An audience at the Roxie Theater in the Mission watched a film about the pioneering Asian dancer. Lee was a prodigy who danced for rice to support his mother, dancing at Shanghai nightclubs in the 1970s before he and his family fled to the Philippines as refugees during civil war.

Later, Lee came to the U.S. where he was able to study dance. He eventually had a break with a featured role in George Balanchine’s "The Nutcracker" 70 years ago as a teenager. He later built a 25-year career as a dancer.

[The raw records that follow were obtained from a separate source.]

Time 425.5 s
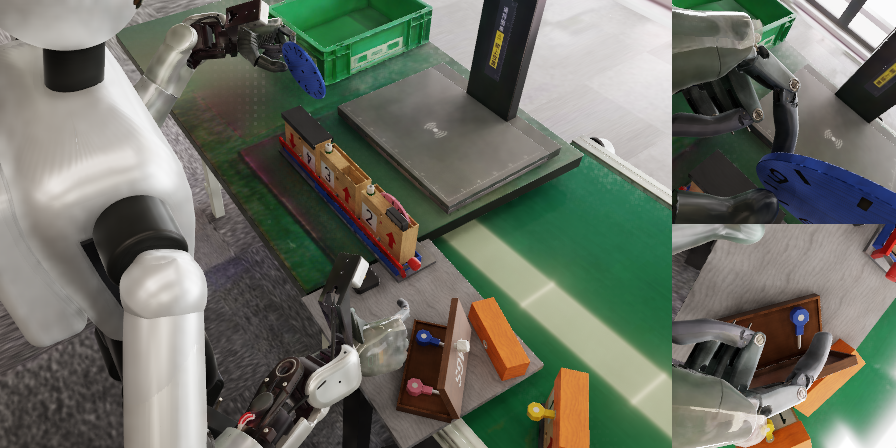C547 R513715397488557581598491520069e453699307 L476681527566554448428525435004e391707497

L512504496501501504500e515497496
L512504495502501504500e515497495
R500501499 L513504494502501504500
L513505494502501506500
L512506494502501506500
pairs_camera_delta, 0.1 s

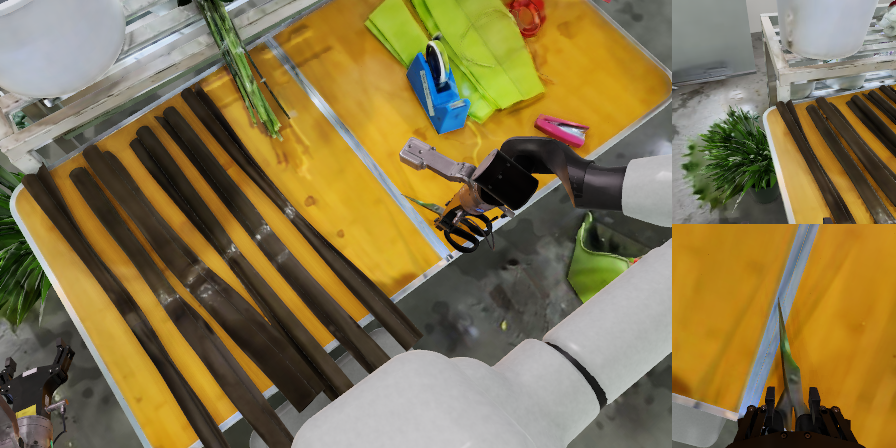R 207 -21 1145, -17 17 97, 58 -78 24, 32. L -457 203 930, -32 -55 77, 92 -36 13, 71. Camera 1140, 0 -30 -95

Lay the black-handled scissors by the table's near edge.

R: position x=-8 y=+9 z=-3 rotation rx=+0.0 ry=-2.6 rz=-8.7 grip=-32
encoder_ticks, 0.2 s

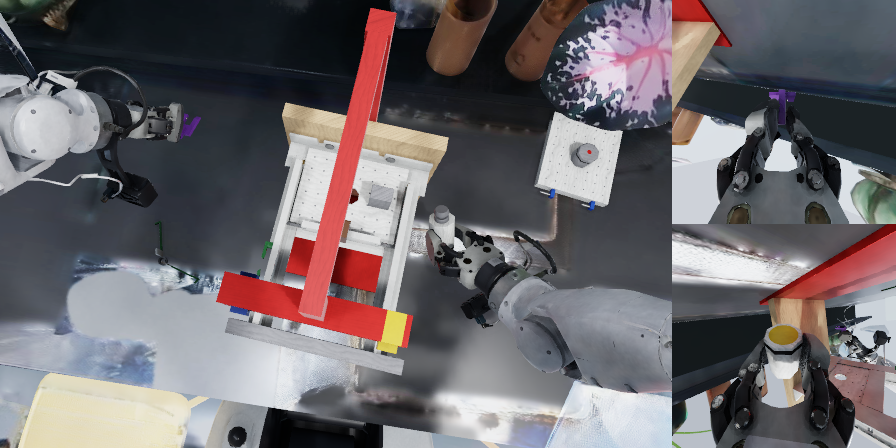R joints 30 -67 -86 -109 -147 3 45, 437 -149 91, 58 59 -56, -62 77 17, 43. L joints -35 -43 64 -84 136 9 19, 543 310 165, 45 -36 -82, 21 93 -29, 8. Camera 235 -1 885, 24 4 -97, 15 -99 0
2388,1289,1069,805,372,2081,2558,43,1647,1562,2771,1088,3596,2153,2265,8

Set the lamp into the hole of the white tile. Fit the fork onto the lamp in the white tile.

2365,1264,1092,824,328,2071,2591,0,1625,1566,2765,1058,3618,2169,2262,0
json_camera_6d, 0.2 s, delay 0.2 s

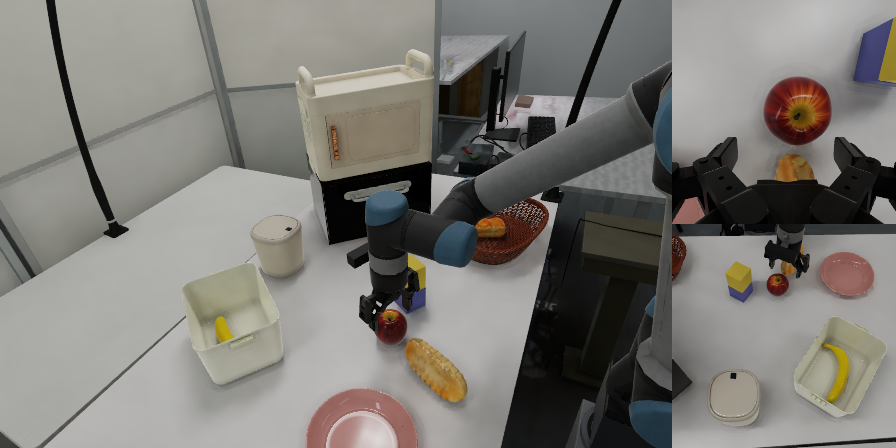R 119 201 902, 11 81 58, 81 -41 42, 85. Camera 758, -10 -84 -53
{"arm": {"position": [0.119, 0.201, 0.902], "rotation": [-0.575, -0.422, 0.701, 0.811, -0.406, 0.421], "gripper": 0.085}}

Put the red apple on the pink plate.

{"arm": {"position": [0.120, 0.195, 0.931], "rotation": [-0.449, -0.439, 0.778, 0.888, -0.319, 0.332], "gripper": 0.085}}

Lee’s story was mostly unknown until director Jennifer Lin found his photos in the archive of the New York Public Library for the Performing Arts. She tracked him down in Las Vegas, where the then 88-year-old had been a blackjack dealer for decades after retiring from dance in his late 40s. He is still dealing cards today.

Lin worked with Bay-area based producer Jon Funabiki to bring this story to the screen, calling it "Ten Times Better." The saying comes from Lee’s Polish mother, whom he loved very much and who was also a dancer.

"When they immigrated to the United States, his mother warned him 'George you’re going to the United States, they’re all white. You’re nothing. You’re Chinese-born, you have to be ten times better,'" Funabiki said.

He was. Funabiki said Lee’s dancing was highly regarded.

"He got rave reviews from his critics, from fellow dancers. They said he would do things that nobody else could do, that he could jump higher. His technique was absolutely incredible," Funabiki said. "I think especially Asian Americans, but I think all people who either love dance or are just interested in the history of the United States should know that there were people like George, immigrants, refugees who did extraordinary things but then have been long forgotten, and we need to fill in these missing pieces for everybody."

"Ten Times Better" premiered at the Dance on Camera Festival 2024 at Film at Lincoln Center.